3.16.2. Fuel Thermal Conductivity

Four different options exist for the fuel thermal conductivity. These are controlled through the input parameter IRHOK.

IRHOK = 0

The thermal conductivity as function of temperature is input in table form through the variable arrays XKTAB and XKTEM.

IRHOK = 1

For this option, the conductivity equations are given by:

(3.16‑3)

\[k_{1}\left( T \right) = 1.1 + \frac{1 \times 10^{2}}{T\left( .4888 - .4465f_{\text{D}} \right)}\]

for \(800^{\circ}C \leq T \leq 2000^{\circ}\) C

(3.16‑4)

\[k_{2}\left( T \right) = k_{1}\left( 800 \right)\frac{168.844}{12.044 + \left( 0.196 \right) T}\]

for \(T \leq 800^{\circ}\) C

(3.16‑5)

\[k_{3}\left( T \right) = k_{1}\left( 2000 \right)\]

for \(T > 2000^{\circ}\) C

where

\(k_1\), \(k_2\), \(k_3\) = Fuel thermal conductivity, W/m-k

\(T\) = Temperature, °C

\(f_{\text{D}}\) = Fuel fraction of theroretical density

IRHOK = 2

This form of the conductivity is given by

(3.16‑6)

\[k_{1}\left( T \right) = \left\lbrack \left( C_{1} - f_{\text{D}} \right) f_{\text{D}} - 1 \right\rbrack\left\lbrack \frac{1}{\left( C_{2} + C_{3}T \right)} + C_{4}T^{3} \right\rbrack\]

for \(0.75 \leq f_{\text{D}} \leq 0.95\)

(3.16‑7)

\[k_{1}\left( T \right) = \left\lbrack \left( C_{1} - f_{\text{D}} \right) f_{\text{D}} - 1 \right\rbrack\left\lbrack \frac{1}{\left( C_{2} + C_{3}T \right)} + C_{4}T^{3} \right\rbrack\]

for \(f_{\text{D}} > 0.95\)

where

\(C_1\), \(C_2\), \(C_3\), \(C_4\), \(C_5\), \(C_6\), \(C_7\) = Input variables

\(k_1\), \(k_2\) = Fuel conductivity W/m-k

T = Temperature, K

If \(T\) is greater than the melting temperature, it is set to the melting temperature.

Suggested values:

\(C_1\) = COEFK(1) = \(2.1\)

\(C_2\) = COEFK(2) = \(2.88 \times 10^{-3}\)
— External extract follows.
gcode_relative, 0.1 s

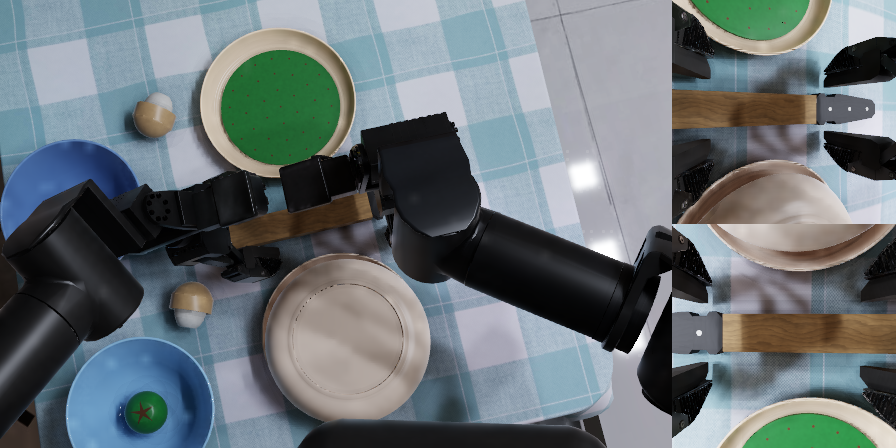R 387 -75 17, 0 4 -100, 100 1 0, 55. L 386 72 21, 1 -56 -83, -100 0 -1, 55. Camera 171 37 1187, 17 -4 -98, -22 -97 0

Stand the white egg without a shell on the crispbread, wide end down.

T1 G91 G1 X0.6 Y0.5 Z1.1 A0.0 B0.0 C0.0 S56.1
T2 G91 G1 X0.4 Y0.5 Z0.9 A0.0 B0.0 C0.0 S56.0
\(C_3\) = COEFK(3) = \(2.52 \times 10^{-5}\)

\(C_4\) = COEFK(4) = \(2.83 \times 10^{-10}\)

\(C_5\) = COEFK(5) = \(5.75 \times 10^{-2}\)

\(C_6\) = COEFK(6) = \(5.03 \times 10^{-4}\)
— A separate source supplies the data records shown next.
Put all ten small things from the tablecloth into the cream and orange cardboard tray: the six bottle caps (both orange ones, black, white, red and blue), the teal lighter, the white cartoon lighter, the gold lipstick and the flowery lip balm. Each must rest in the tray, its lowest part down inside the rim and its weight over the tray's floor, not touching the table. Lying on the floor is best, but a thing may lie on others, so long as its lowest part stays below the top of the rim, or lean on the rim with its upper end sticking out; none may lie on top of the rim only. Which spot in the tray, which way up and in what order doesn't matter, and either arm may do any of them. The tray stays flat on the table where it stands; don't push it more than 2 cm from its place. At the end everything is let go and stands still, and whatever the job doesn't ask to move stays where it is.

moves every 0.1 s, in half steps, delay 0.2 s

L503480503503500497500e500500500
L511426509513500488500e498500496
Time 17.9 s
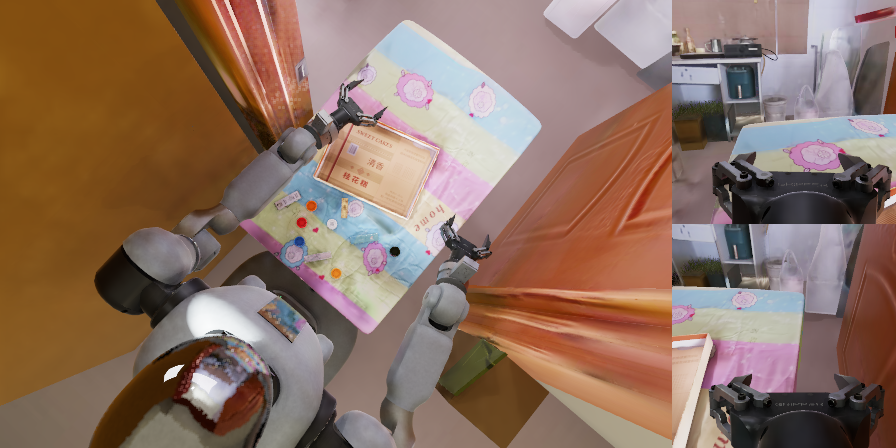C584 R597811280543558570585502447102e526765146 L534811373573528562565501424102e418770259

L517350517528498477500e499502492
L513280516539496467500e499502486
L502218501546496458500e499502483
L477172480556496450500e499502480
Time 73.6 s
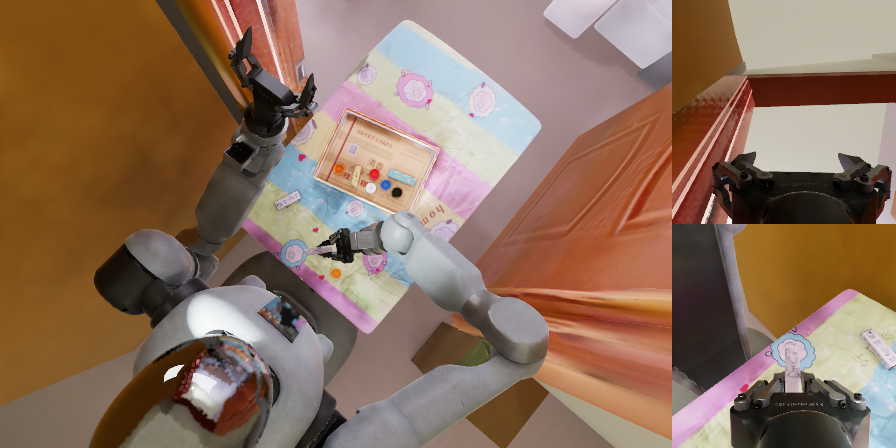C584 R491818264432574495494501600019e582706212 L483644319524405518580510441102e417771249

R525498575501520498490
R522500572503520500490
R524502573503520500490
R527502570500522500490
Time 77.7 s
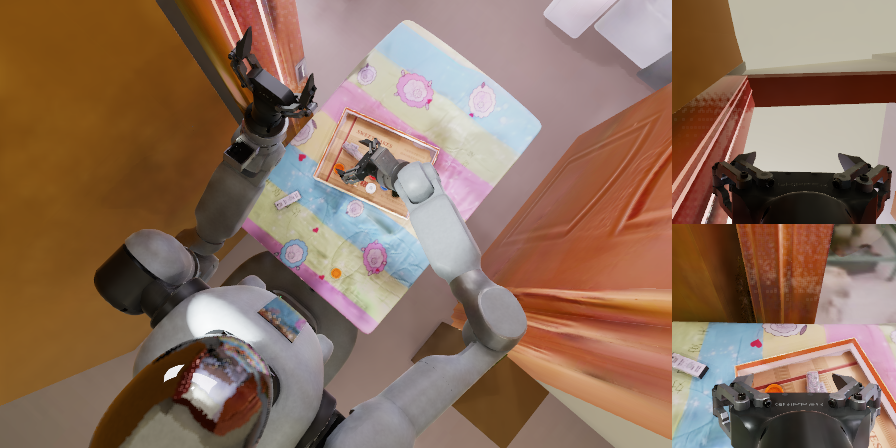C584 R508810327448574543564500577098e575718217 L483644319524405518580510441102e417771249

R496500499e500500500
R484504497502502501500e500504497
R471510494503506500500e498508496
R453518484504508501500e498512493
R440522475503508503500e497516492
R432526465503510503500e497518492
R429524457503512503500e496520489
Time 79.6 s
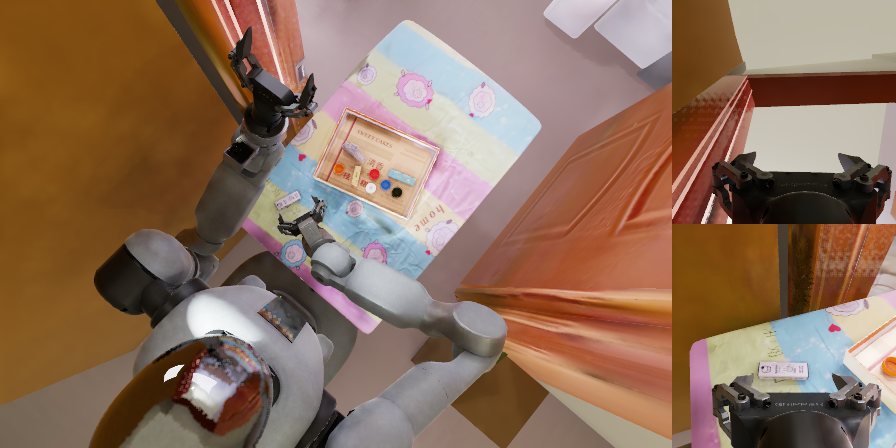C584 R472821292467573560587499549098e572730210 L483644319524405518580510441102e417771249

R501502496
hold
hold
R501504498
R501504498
\(C_7\) = COEFK(7) = \(2.91 \times 10^{-11}\)

IRHOK = 3

This conductivity form is [3-14]

(3.16‑8)

\[k_{1}\left( T \right) = \frac{4.005 \times 10^{3}}{\left( T - 273 \right) + 402.4} + 0.6416 \times 10^{- 10}T^{3}\]

where

\(T\) = Temperature, K

\(k\) = Conductivity in W/m-k

This is the correlation for \(\text{UO}_2\) and is converted to mixed oxide by subtracting 0.2.

(3.16‑9)

\[k_{2}\left( T \right) = k_{1}\left( T \right) - 0.2\]
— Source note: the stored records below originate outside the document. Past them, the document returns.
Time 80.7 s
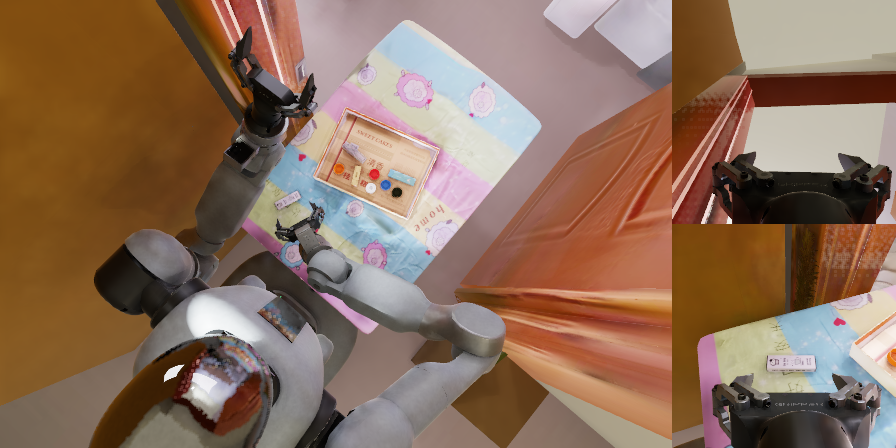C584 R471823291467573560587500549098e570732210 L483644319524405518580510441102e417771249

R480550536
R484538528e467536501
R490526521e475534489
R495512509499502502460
The porosity correction term was derived for use in the COMETHE-IIIJ [3-15] code and is given by

(3.16‑10)

\[f_{\text{p}} = 1 - 1.029 \varepsilon - 3.2 \varepsilon^{2} - 40.1 \varepsilon^{3} + 158 \varepsilon^{4}\]

where

\(f_{\text{p}}\) = Porosity multiplier

\(\epsilon = 1 - \rho_{\text{f}}\) = Fractional porosity

\(\rho_{\text{f}}\) = fractional fuel density = actual density/theoretical density

The conductivity is therefore given by

(3.16‑11)

\[k\left( T \right) = f_{\text{p}} k_{2}\left( T \right)\]

Two different routines contain the above correlations, FK and KFUEL. The function FK returns a single value of the conductivity for a single invocation and is used in the steady-state calculation. The subroutine KFUEL returns the conductivity values for each radial node in the current axial segment. It is used in the transient calculational procedure.